Finally I would like to thank my parents, Moti and Alicia Painsky, for their endless love, support and caring. It has been a constant struggle for the past decade, explaining what it is that I do for living. Yet it seems like you are quite content with the results.

## Chapter 1 Introduction

Independent Component Analysis (ICA) addresses the recovery of unobserved statistically independent source signals from their observed mixtures, without full prior knowledge of the mixing function or the statistics of the source signals. The classical Independent Components Analysis framework usually assumes linear combinations of the independent sources over the field of real valued numbers (Hyvärinen et al., 2004). A special variant of the ICA problem is when the sources, the mixing model and the observed signals are over a finite field.

Several types of generative mixing models can be assumed when working over GF(P), such as modulu additive operations, OR operations (over the binary field) and others. Existing solutions to ICA mainly differ in their assumptions of the generative mixing model, the prior distribution of the mixing matrix (if such exists) and the noise model.

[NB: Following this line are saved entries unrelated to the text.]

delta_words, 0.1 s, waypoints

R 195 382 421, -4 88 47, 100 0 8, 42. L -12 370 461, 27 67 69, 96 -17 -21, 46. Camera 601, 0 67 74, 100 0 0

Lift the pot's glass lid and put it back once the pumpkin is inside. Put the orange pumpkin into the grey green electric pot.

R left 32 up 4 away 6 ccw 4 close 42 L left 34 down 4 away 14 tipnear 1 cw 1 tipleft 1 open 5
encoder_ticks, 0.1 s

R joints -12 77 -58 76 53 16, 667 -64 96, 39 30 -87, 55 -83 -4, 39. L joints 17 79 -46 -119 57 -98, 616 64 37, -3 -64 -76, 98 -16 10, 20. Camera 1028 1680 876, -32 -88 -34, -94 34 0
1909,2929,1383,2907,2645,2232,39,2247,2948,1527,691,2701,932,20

The common assumption to these solutions is that there exist statistically independent source signals which are mixed according to some known generative model (linear, XOR, etc.).

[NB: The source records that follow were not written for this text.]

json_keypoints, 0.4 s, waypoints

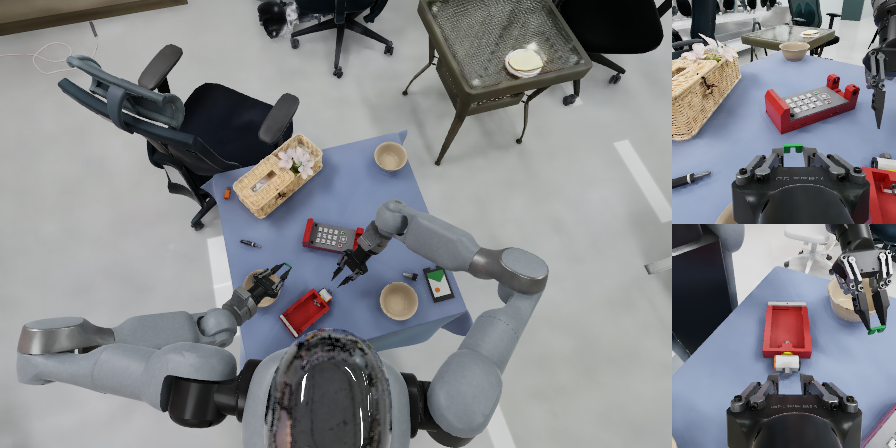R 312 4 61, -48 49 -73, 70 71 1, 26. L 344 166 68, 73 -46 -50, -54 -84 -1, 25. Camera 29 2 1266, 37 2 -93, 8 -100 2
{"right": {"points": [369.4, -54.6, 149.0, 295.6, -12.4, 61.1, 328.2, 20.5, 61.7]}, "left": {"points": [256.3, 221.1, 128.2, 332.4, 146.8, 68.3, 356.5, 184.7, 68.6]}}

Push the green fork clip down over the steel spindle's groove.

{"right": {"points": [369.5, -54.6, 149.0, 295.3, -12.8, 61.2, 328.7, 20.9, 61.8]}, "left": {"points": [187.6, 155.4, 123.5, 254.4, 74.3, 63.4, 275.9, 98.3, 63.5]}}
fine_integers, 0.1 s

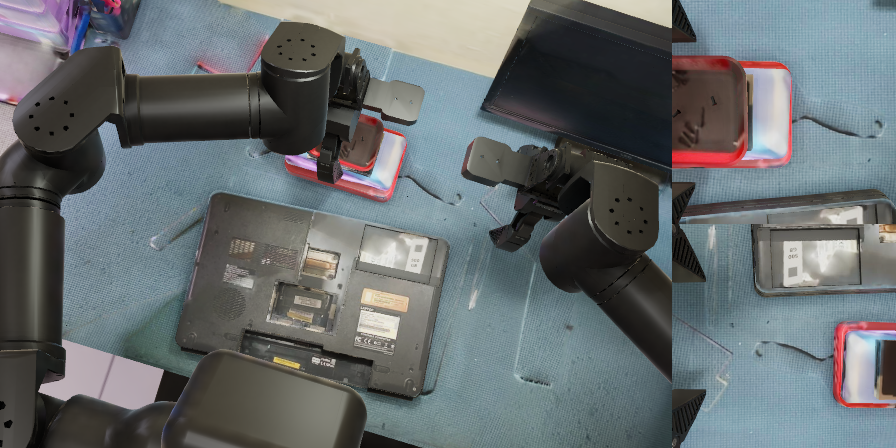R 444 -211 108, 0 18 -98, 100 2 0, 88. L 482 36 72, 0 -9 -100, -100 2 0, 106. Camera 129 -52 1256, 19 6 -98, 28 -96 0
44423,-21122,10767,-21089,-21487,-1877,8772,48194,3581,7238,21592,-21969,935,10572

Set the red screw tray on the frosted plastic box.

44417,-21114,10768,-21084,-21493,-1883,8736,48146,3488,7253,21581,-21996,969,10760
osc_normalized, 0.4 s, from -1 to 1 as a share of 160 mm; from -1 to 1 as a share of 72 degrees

In this work we drop this assumption and consider a generalized approach which is applied to a random vector and decomposes it into independent components (as much as possible) with no prior assumption on the way it was generated. This problem was first introduced by Barlow et al. (1989) and is considered a long–standing open problem.

In Chapter 2 we review previous work on ICA over finite alphabets. This includes two major lines of work. We first review the line of work initiated by Yeredor (2007). In this work, Yeredor focuses on linear transformations where the assumptions are that the unknown sources are statistically independent and are linearly mixed (over GF(P)). Under these constraints, he proved that the there exists a unique transformation matrix to recover the independent signals (up to permutation ambiguity). This work was later extended to larger alphabet sizes (Yeredor, 2011) and different generative modeling assumptions (Šingliar & Hauskrecht, 2006; Wood et al., 2012; Streich et al., 2009; Nguyen & Zheng, 2011). In a second line of work, Barlow et al. (1989) suggest to decompose the observed signals “as much as possible”, with no assumption on the generative model. Barlow et al. claim that such decomposition would capture and remove the redundancy of the data. However, they do not propose any direct method, and this hard problem is still considered open, despite later attempts (Atick & Redlich, 1990; Schmidhuber, 1992; Becker & Plumbley, 1996).

In Chapter 3 we present three different combinatorical approaches for independent decomposition of a given random vector, based on our published paper (Painsky et al., 2016b). In the first, we assume that the underlying components are completely independent. This leads to a simple yet highly sensitive algorithm which is not robust when dealing with real data. Our second approach drops the assumption of statistically independent components and strives to achieve “as much independence as possible” (as rigorously defined in Section 3.2) through a branch-and-bound algorithm. However, this approach is very difficult to analyze, both in terms of its accuracy and its computational burden. Then, we introduce a piece-wise linear approximation approach, which tightly bounds our objective from above. This method shows how to decompose any given random vector to its “as statistically independent as possible” components with a computational burden that is competitive with any known benchmarks.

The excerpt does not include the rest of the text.